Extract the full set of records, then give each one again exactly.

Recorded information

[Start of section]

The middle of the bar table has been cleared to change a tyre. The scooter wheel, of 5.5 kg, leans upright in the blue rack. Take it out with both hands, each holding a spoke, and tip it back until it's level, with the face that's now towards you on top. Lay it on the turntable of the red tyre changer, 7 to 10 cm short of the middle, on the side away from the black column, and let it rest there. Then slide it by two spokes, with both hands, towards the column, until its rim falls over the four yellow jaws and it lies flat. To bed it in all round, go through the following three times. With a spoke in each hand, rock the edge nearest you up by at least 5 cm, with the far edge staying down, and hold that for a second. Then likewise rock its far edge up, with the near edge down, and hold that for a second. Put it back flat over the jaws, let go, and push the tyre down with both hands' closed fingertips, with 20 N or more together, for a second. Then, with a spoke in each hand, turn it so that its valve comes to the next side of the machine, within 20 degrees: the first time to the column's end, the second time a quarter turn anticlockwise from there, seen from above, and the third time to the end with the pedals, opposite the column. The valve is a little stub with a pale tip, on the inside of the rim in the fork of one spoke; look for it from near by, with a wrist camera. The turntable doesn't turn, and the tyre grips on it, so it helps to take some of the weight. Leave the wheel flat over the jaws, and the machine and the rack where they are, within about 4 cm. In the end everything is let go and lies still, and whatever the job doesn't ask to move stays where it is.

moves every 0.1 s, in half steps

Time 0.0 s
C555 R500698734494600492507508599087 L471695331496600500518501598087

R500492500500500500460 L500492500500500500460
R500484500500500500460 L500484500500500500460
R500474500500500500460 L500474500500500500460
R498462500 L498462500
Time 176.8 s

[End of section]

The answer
The middle of the bar table has been cleared to change a tyre. The scooter wheel, of 5.5 kg, leans upright in the blue rack. Take it out with both hands, each holding a spoke, and tip it back until it's level, with the face that's now towards you on top. Lay it on the turntable of the red tyre changer, 7 to 10 cm short of the middle, on the side away from the black column, and let it rest there. Then slide it by two spokes, with both hands, towards the column, until its rim falls over the four yellow jaws and it lies flat. To bed it in all round, go through the following three times. With a spoke in each hand, rock the edge nearest you up by at least 5 cm, with the far edge staying down, and hold that for a second. Then likewise rock its far edge up, with the near edge down, and hold that for a second. Put it back flat over the jaws, let go, and push the tyre down with both hands' closed fingertips, with 20 N or more together, for a second. Then, with a spoke in each hand, turn it so that its valve comes to the next side of the machine, within 20 degrees: the first time to the column's end, the second time a quarter turn anticlockwise from there, seen from above, and the third time to the end with the pedals, opposite the column. The valve is a little stub with a pale tip, on the inside of the rim in the fork of one spoke; look for it from near by, with a wrist camera. The turntable doesn't turn, and the tyre grips on it, so it helps to take some of the weight. Leave the wheel flat over the jaws, and the machine and the rack where they are, within about 4 cm. In the end everything is let go and lies still, and whatever the job doesn't ask to move stays where it is.

moves every 0.1 s, in half steps

Time 0.0 s
C555 R500698734494600492507508599087 L471695331496600500518501598087

R500492500500500500460 L500492500500500500460
R500484500500500500460 L500484500500500500460
R500474500500500500460 L500474500500500500460
R498462500 L498462500
Time 176.8 s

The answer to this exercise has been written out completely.